Paralelamente yo entré a trabajar
en el Bloque de Armas diagramando la revista Bohemia,
mejor dicho "tirando la parada". En el día
yo hacía que trabaja e iba calculando los textos,
en la noche Oscar me ayudaba a componer las páginas.
Se podría decir que me daba clases de diagramación
y en un acto muy noble, para que no perdiera mi trabajo,
hacíamos la revista. Teníamos como referencia
la revista alemana Twen. Recuerdo una vez que me encargaron
unos mapas de la Guerra de Vietnam.
Yo le conseguí a Oscar la oportunidad
para que trabajara en la revista Momento. Luego de probar,
determinó que no le interesaba la publicidad
ni las revistas comerciales. Fue cuando decidió
dedicarse al diseño institucional y al diseño
editorial cultural.
Estando en el Taller Experimental nosotros
tomamos la embajada de Brasil protestando contra la
Bienal de Sao Paulo. En aquella época había
una represión artística y desde Europa
se hizo un boicot mundial a la Bienal. Parte de esta
acción fue impedir la inauguración en
el Museo de Bellas Artes de la exposición Las
Joyas de Dalí. Nosotros le pusimos el candado
al museo y esa misma tarde tomamos la embajada. Esa
acción sirvió para que Venezuela retirara
la obra que iba a enviar. Eran acciones políticas
ligadas al mundo cultural.

Cartel Cristo Astronauta. Ateneo
de Caracas, 1972
Cuando tuvimos el Taller Doce, Miguel Otero Silva nos
ofreció mudarnos al Ateneo de Caracas.

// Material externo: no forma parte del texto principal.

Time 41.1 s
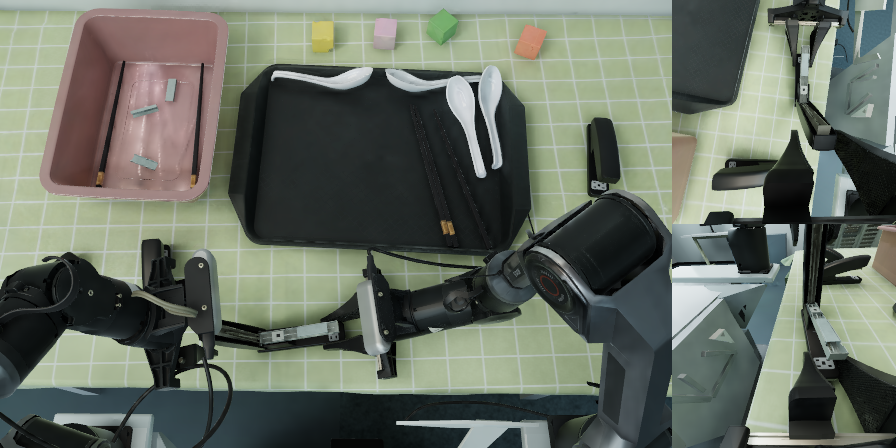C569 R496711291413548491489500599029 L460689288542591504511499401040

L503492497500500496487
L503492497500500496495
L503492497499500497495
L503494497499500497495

El compromiso
que teníamos con el Ateneo era hacer el diseño
gráfico de la programación que ellos tuvieran.
Es cuando comienza a hacer carteles de teatro, recuerdo
en especial el de una obra que dirigía Carlos
Jiménez, Cristo Astronauta.
Otro proyecto en el que trabajamos juntos fue el Paquete
erótico, en los 80 con un grupo que llamamos
Contracorriente (manifestaciones artísticas que
no tuvieran espacios expositivos), en los altos de la
Sala Ocre en Sabana Grande. Queríamos recoger
la memoria erótica en Venezuela, en toda su amplitud,
desde las manifestaciones de poetas, escritores, ensayistas,
pintores y escultores, hasta la memoria popular escrita:
los chistes eróticos, los papelitos que circulaban
por las oficinas, las pintas en los baños. Oscar
fue el encargado de hacer el empaque en el que consistía
el "paquete" erótico, donde se metieron
infinidad de hojas individuales reproducidas en multígrafo,
llegó a pesar 5 kilos de papel. También
fue el responsable del montaje de la exposición.
Santiago hizo el cartel.
Oscar era el único que veía
mis trabajos, a parte de mi esposa, antes de hacer las
exposiciones. Hacía apreciaciones muy sinceras
y críticas. Decía cosas como "eso
es un mogroño, no me enseñes eso",
también usaba la frase "ese es un carreta"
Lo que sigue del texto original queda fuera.